С нескрываемым удивлением посмотрел на мой летний льняной костюм (я сплю в том, что летом собирались выбросить Профессор с женой, потому что это напоминает мне мои молодые годы и тогдашнюю моду — и таким образом совмещаю Полезное с Сентиментальным) и бесцеремонно зашел внутрь.

— Пожалуйста, оденься. Большая Ступня мертв.

Пораженная, я на мгновение замерла, молча надела высокие сапоги и набросила первую попавшуюся куртку, которую стащила с вешалки. Снег на улице в пятне света от лампы на крыльце превращался в медленный, сонный душ. Матога молча стоял напротив меня, высокий, худой, костлявый, похожий на фигуру, набросанную несколькими взмахами карандаша.
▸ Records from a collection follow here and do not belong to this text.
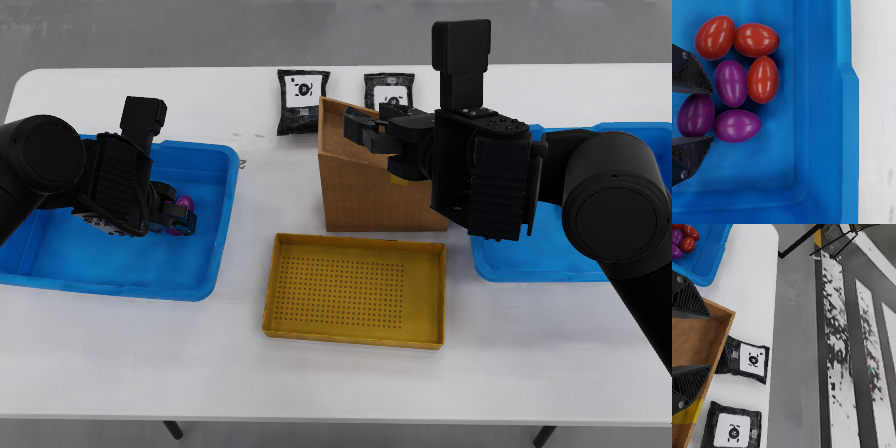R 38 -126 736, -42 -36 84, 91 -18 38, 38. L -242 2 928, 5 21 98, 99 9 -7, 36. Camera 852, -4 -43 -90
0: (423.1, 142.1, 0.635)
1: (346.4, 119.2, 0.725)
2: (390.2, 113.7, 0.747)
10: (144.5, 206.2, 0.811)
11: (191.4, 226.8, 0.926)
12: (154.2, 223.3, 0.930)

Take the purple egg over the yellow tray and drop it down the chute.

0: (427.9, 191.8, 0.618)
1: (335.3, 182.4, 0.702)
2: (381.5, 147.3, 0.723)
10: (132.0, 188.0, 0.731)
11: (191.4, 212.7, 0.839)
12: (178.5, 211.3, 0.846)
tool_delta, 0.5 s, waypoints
С каждым движением с него осыпался снег, будто с присыпанного сахарной пудрой печенья.

— Как это «мертв»? — наконец выдавила я из себя, открывая дверь, но Матога не ответил.
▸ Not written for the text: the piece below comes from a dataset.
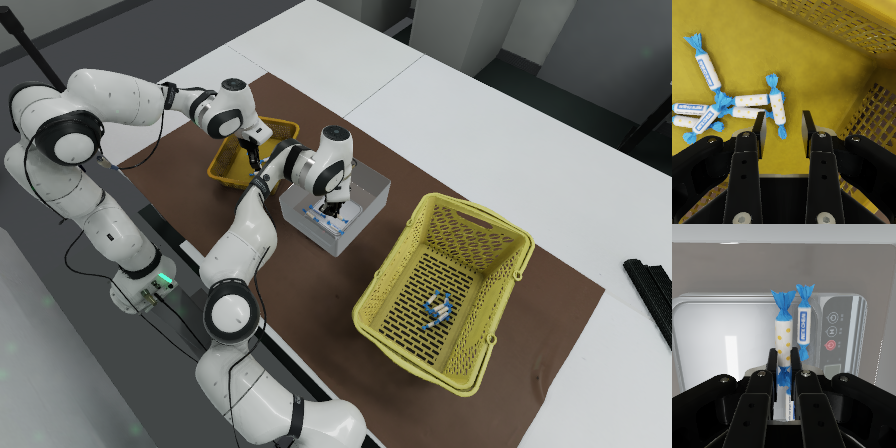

Он вообще неразговорчив. Наверное, у него Меркурий в знаке, определяющем молчаливость, думаю, что в Козероге или в конъюнкции, квадрате или, может, в оппозиции к Сатурну. Это также может быть Меркурий в ретроградации — тогда он дает скрытность.

Мы вышли из дома, и нас сразу окутал хорошо знакомый холодный и влажный воздух, который каждую зиму напоминает о том, что мир не был создан для Человека, и по крайней мере в течение полугода он демонстрирует нам свою неприязнь. Мороз жадно накинулся на наши щеки, изо ртов поплыли белые облака пара. Свет на крыльце погас автоматически, и мы шли по скрипящему снегу в полной темноте, если не считать маленькой лампочки на голове Матоги, которая дырявила темноту только в одном месте, как раз перед ним. Я семенила во Мраке за соседской спиной.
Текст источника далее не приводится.